Last May, Mathieu Quesnel launched a call for a kind of “Bordel” of the theatrical world – in reference to the bar on Ontario Street in Montreal with its evenings where the next generation and more established comedians rub shoulders. On social networks, he speaks of a theatrical place in co-ownership “where the booking would never be done more than a month in advance”, with “shows fresh out of the oven”.

“With the pandemic, I realized even more that I do theater to work as a team, to see people,” said the actor and author who launched this project, provisionally called The Pirate or the Pirate Theater.

In an interview, he describes this sense of urgency in creation in a period when the news gives little respite.

“Hey, maybe there’s going to be another pandemic, maybe it’s all going to shut down, maybe there’s going to be a world war, maybe global warming is going to flood every city, it’s not There will be more theatre, so we have to create as quickly as possible. Because at some point, maybe it won’t exist anymore. I am a little delirious, but there is still something that is of this order, ”he maintains.

Practicing your art during the pandemic

With repeated confinements, performing artists had no choice but to turn to social networks. Already a business card used by many before the pandemic, it has proven to be almost essential during the pandemic.

“I told myself that I should not lose the small gains that I had made in humor in six months before the pandemic”, confided Emna Achour, who in 2019 swapped her notebook and her microphone as a sports journalist to embark on the medium of humor.
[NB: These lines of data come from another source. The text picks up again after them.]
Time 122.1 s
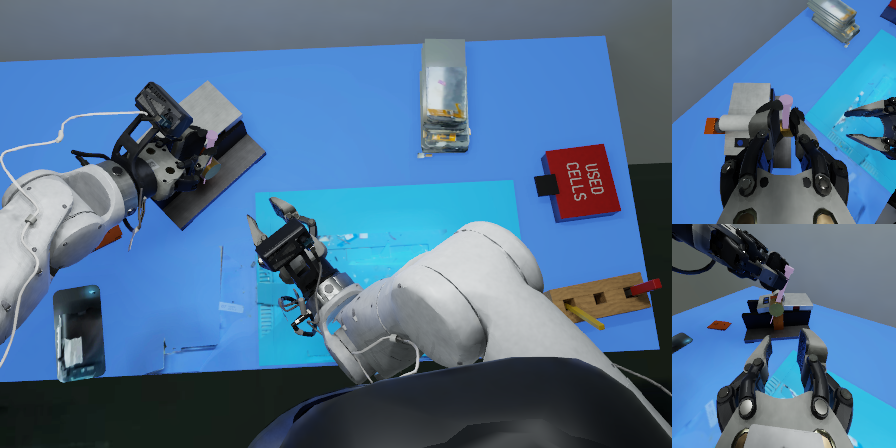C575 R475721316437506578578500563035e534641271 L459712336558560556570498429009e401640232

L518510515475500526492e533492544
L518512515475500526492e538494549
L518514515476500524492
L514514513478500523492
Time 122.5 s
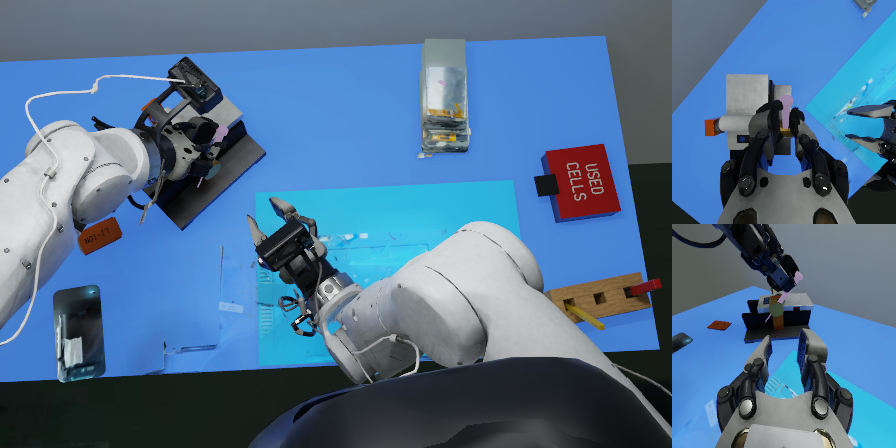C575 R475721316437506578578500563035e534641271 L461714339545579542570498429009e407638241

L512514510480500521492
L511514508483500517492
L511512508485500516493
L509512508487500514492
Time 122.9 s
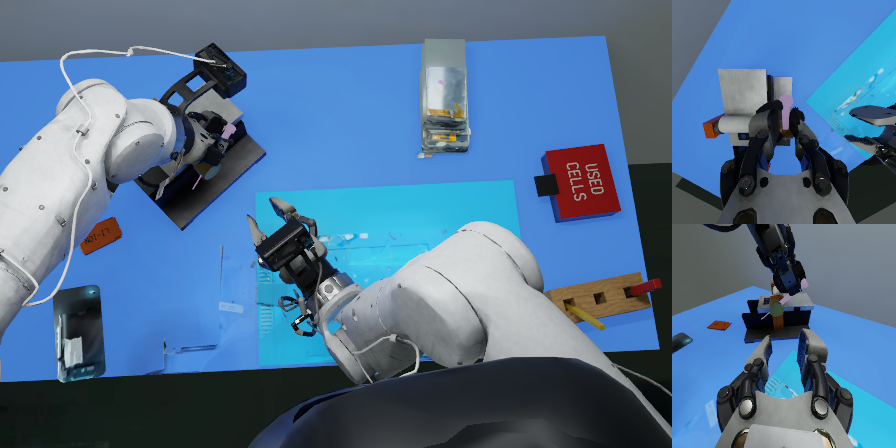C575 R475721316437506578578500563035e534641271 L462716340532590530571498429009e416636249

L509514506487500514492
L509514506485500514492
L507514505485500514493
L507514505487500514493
“So I started writing video capsules, I said to myself, ‘I’m going to put them on YouTube. There are maybe three people who will see them, but it will mean that if someone one day wants to know more about me, and Google my name, at least there will be something that exists”. That’s how I ensured myself a certain presence, and I’m convinced that it allowed me to have contracts, otherwise who would have come to pick me up at home in my pajamas at the I-don’t-know-how-th wave. , she added.

Although she had had time to “write three books” at the start of the pandemic, the mindset was no longer there to write jokes. Especially in a context where she was afraid of not having the money to pay her rent.
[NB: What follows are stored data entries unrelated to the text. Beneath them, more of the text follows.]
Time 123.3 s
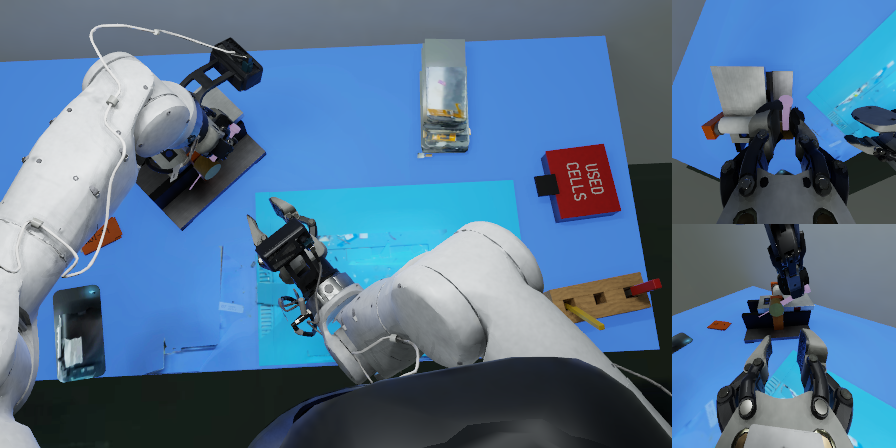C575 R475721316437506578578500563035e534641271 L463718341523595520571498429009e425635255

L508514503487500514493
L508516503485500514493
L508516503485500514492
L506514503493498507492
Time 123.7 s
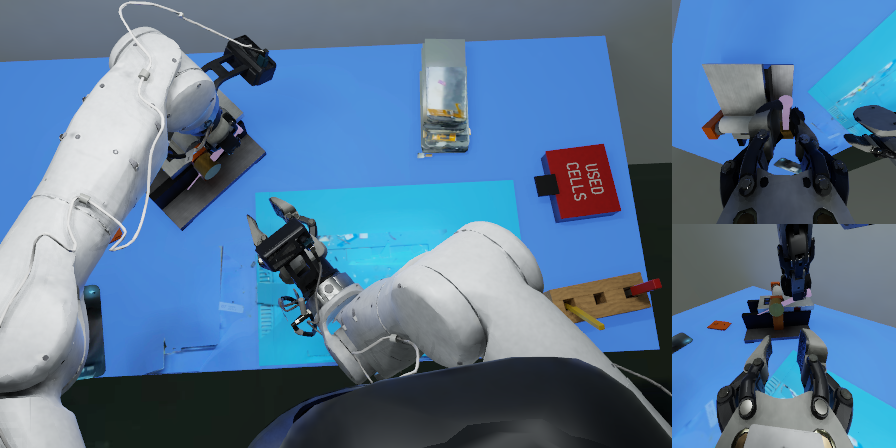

“Then the stress dropped. Except that writing when you don’t have a show (in sight), I’m not capable. It may be my past as a journalist that terrifies me of the white pages, but I need a certain mandate with a ‘deadline’”, she underlined.
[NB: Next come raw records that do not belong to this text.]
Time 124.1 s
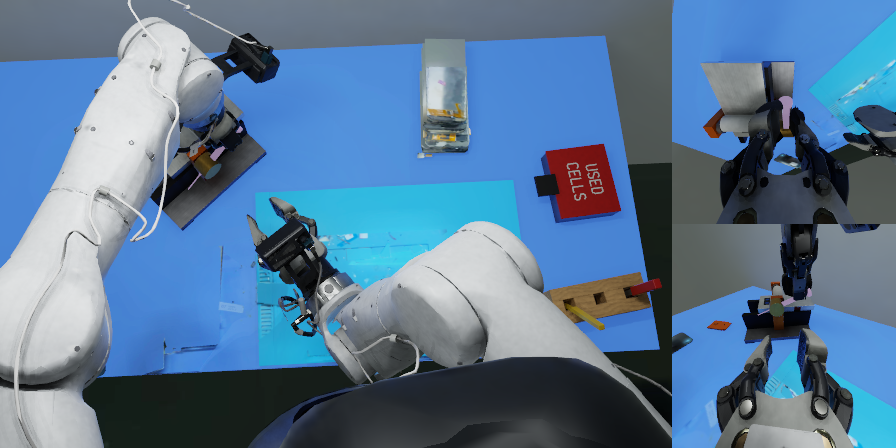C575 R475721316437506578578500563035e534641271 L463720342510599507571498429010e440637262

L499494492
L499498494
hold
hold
Online shows started on Zoom. “I was lucky to have friends who had the energy to put it in place, to get money, and partners. I organized just one, with a GoFundMe. We were trying things, ”she says, also referring to these invitations on Facebook to shows in parks with several comedians.

Young comedian Lucas Boucher, co-founder and host of the first comedy night in a park in the summer of 2020, which eventually created the group “Picnic & Humor”, believes there is a future for the initiative founded in the emergency of the pandemic.

“Even though the pandemic is almost over, there are still people coming, 100 or 150 people every week. We’re really glad it’s so popular. It would be stupid to miss it. I hope it will continue (next summer). In any case, I will push for it to continue, ”he said.

For his part, Mathieu Quesnel says he has felt lately “the renewed pleasure of meeting people, spectators”.

“I try to work on the things that speak to me the most, that are the most important to me. It’s somewhat in line with my idea of ​​creating pirate theatre, of making theater that allows this kind of expression to exist quickly. Because me in any case, I feel the need to create and not always wait for deadlines, not to wait two or three years before creating a show”, he explained.